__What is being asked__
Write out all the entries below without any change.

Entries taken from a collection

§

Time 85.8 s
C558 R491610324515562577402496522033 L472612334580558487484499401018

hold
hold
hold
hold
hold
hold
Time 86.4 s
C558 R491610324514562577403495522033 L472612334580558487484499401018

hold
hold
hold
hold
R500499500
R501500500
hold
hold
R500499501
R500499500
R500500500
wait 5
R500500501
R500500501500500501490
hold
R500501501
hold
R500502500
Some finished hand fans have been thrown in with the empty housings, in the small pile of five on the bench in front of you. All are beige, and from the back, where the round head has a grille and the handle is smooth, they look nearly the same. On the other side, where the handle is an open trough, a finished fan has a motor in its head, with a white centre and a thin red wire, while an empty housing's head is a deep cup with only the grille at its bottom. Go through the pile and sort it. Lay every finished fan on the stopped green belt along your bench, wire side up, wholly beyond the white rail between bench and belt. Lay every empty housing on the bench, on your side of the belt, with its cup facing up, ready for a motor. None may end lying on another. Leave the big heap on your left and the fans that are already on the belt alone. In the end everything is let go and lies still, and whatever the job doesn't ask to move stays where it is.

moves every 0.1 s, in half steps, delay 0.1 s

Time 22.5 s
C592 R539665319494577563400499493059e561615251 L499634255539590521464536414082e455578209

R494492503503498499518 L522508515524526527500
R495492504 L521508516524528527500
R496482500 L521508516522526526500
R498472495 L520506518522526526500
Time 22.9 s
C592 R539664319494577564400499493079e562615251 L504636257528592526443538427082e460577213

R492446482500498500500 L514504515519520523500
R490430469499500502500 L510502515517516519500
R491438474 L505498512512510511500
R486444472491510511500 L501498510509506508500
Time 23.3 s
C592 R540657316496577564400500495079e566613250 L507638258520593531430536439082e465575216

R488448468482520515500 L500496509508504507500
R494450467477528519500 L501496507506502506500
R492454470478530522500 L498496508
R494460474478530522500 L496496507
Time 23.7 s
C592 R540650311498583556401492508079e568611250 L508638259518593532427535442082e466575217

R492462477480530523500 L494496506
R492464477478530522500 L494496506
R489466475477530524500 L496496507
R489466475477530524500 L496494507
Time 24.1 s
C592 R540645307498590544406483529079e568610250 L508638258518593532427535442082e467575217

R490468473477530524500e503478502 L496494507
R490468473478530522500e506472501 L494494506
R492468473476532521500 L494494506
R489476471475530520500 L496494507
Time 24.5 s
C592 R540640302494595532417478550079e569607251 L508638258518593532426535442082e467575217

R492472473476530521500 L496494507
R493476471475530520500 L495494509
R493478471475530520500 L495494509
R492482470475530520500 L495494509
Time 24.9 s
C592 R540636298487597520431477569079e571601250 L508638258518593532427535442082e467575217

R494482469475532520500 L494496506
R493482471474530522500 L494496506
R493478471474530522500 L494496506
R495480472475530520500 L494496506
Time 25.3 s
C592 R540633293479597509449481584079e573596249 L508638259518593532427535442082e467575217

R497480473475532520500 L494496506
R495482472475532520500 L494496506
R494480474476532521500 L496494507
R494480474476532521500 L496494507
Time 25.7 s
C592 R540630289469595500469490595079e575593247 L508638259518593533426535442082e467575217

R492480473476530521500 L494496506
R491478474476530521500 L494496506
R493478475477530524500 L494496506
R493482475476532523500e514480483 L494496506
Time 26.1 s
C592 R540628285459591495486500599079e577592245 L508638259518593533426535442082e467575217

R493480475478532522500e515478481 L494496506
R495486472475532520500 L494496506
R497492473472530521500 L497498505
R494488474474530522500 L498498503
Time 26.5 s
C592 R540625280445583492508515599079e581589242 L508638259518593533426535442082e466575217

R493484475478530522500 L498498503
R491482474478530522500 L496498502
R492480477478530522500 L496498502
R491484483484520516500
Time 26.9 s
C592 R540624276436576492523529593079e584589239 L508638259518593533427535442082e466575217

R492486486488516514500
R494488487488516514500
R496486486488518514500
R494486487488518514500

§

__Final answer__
Time 85.8 s
C558 R491610324515562577402496522033 L472612334580558487484499401018

hold
hold
hold
hold
hold
hold
Time 86.4 s
C558 R491610324514562577403495522033 L472612334580558487484499401018

hold
hold
hold
hold
R500499500
R501500500
hold
hold
R500499501
R500499500
R500500500
wait 5
R500500501
R500500501500500501490
hold
R500501501
hold
R500502500
Some finished hand fans have been thrown in with the empty housings, in the small pile of five on the bench in front of you. All are beige, and from the back, where the round head has a grille and the handle is smooth, they look nearly the same. On the other side, where the handle is an open trough, a finished fan has a motor in its head, with a white centre and a thin red wire, while an empty housing's head is a deep cup with only the grille at its bottom. Go through the pile and sort it. Lay every finished fan on the stopped green belt along your bench, wire side up, wholly beyond the white rail between bench and belt. Lay every empty housing on the bench, on your side of the belt, with its cup facing up, ready for a motor. None may end lying on another. Leave the big heap on your left and the fans that are already on the belt alone. In the end everything is let go and lies still, and whatever the job doesn't ask to move stays where it is.

moves every 0.1 s, in half steps, delay 0.1 s

Time 22.5 s
C592 R539665319494577563400499493059e561615251 L499634255539590521464536414082e455578209

R494492503503498499518 L522508515524526527500
R495492504 L521508516524528527500
R496482500 L521508516522526526500
R498472495 L520506518522526526500
Time 22.9 s
C592 R539664319494577564400499493079e562615251 L504636257528592526443538427082e460577213

R492446482500498500500 L514504515519520523500
R490430469499500502500 L510502515517516519500
R491438474 L505498512512510511500
R486444472491510511500 L501498510509506508500
Time 23.3 s
C592 R540657316496577564400500495079e566613250 L507638258520593531430536439082e465575216

R488448468482520515500 L500496509508504507500
R494450467477528519500 L501496507506502506500
R492454470478530522500 L498496508
R494460474478530522500 L496496507
Time 23.7 s
C592 R540650311498583556401492508079e568611250 L508638259518593532427535442082e466575217

R492462477480530523500 L494496506
R492464477478530522500 L494496506
R489466475477530524500 L496496507
R489466475477530524500 L496494507
Time 24.1 s
C592 R540645307498590544406483529079e568610250 L508638258518593532427535442082e467575217

R490468473477530524500e503478502 L496494507
R490468473478530522500e506472501 L494494506
R492468473476532521500 L494494506
R489476471475530520500 L496494507
Time 24.5 s
C592 R540640302494595532417478550079e569607251 L508638258518593532426535442082e467575217

R492472473476530521500 L496494507
R493476471475530520500 L495494509
R493478471475530520500 L495494509
R492482470475530520500 L495494509
Time 24.9 s
C592 R540636298487597520431477569079e571601250 L508638258518593532427535442082e467575217

R494482469475532520500 L494496506
R493482471474530522500 L494496506
R493478471474530522500 L494496506
R495480472475530520500 L494496506
Time 25.3 s
C592 R540633293479597509449481584079e573596249 L508638259518593532427535442082e467575217

R497480473475532520500 L494496506
R495482472475532520500 L494496506
R494480474476532521500 L496494507
R494480474476532521500 L496494507
Time 25.7 s
C592 R540630289469595500469490595079e575593247 L508638259518593533426535442082e467575217

R492480473476530521500 L494496506
R491478474476530521500 L494496506
R493478475477530524500 L494496506
R493482475476532523500e514480483 L494496506
Time 26.1 s
C592 R540628285459591495486500599079e577592245 L508638259518593533426535442082e467575217

R493480475478532522500e515478481 L494496506
R495486472475532520500 L494496506
R497492473472530521500 L497498505
R494488474474530522500 L498498503
Time 26.5 s
C592 R540625280445583492508515599079e581589242 L508638259518593533426535442082e466575217

R493484475478530522500 L498498503
R491482474478530522500 L496498502
R492480477478530522500 L496498502
R491484483484520516500
Time 26.9 s
C592 R540624276436576492523529593079e584589239 L508638259518593533427535442082e466575217

R492486486488516514500
R494488487488516514500
R496486486488518514500
R494486487488518514500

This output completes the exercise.